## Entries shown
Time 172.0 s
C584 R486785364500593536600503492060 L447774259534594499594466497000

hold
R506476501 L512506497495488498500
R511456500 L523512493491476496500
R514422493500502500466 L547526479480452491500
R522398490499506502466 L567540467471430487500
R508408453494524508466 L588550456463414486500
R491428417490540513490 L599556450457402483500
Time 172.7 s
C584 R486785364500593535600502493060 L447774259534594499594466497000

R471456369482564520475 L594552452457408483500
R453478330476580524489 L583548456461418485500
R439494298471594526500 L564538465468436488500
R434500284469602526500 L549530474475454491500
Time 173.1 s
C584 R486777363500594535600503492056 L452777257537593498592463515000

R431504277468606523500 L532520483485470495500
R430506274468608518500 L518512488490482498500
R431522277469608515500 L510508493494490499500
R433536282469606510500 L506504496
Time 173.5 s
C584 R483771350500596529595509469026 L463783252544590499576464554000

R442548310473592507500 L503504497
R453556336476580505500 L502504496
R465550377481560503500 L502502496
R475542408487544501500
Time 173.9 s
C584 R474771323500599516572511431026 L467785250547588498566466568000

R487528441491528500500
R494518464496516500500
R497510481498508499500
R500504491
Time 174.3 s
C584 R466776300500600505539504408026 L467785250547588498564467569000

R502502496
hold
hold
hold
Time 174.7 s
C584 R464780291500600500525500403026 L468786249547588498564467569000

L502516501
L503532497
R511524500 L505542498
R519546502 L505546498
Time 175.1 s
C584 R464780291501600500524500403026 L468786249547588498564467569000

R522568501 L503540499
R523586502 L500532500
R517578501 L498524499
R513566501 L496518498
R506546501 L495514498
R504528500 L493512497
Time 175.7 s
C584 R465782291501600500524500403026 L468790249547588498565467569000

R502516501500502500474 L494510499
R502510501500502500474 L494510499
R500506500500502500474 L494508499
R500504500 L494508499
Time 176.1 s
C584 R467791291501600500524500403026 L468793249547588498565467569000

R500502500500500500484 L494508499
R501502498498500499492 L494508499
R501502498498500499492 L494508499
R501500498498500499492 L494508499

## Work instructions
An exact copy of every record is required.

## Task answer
Time 172.0 s
C584 R486785364500593536600503492060 L447774259534594499594466497000

hold
R506476501 L512506497495488498500
R511456500 L523512493491476496500
R514422493500502500466 L547526479480452491500
R522398490499506502466 L567540467471430487500
R508408453494524508466 L588550456463414486500
R491428417490540513490 L599556450457402483500
Time 172.7 s
C584 R486785364500593535600502493060 L447774259534594499594466497000

R471456369482564520475 L594552452457408483500
R453478330476580524489 L583548456461418485500
R439494298471594526500 L564538465468436488500
R434500284469602526500 L549530474475454491500
Time 173.1 s
C584 R486777363500594535600503492056 L452777257537593498592463515000

R431504277468606523500 L532520483485470495500
R430506274468608518500 L518512488490482498500
R431522277469608515500 L510508493494490499500
R433536282469606510500 L506504496
Time 173.5 s
C584 R483771350500596529595509469026 L463783252544590499576464554000

R442548310473592507500 L503504497
R453556336476580505500 L502504496
R465550377481560503500 L502502496
R475542408487544501500
Time 173.9 s
C584 R474771323500599516572511431026 L467785250547588498566466568000

R487528441491528500500
R494518464496516500500
R497510481498508499500
R500504491
Time 174.3 s
C584 R466776300500600505539504408026 L467785250547588498564467569000

R502502496
hold
hold
hold
Time 174.7 s
C584 R464780291500600500525500403026 L468786249547588498564467569000

L502516501
L503532497
R511524500 L505542498
R519546502 L505546498
Time 175.1 s
C584 R464780291501600500524500403026 L468786249547588498564467569000

R522568501 L503540499
R523586502 L500532500
R517578501 L498524499
R513566501 L496518498
R506546501 L495514498
R504528500 L493512497
Time 175.7 s
C584 R465782291501600500524500403026 L468790249547588498565467569000

R502516501500502500474 L494510499
R502510501500502500474 L494510499
R500506500500502500474 L494508499
R500504500 L494508499
Time 176.1 s
C584 R467791291501600500524500403026 L468793249547588498565467569000

R500502500500500500484 L494508499
R501502498498500499492 L494508499
R501502498498500499492 L494508499
R501500498498500499492 L494508499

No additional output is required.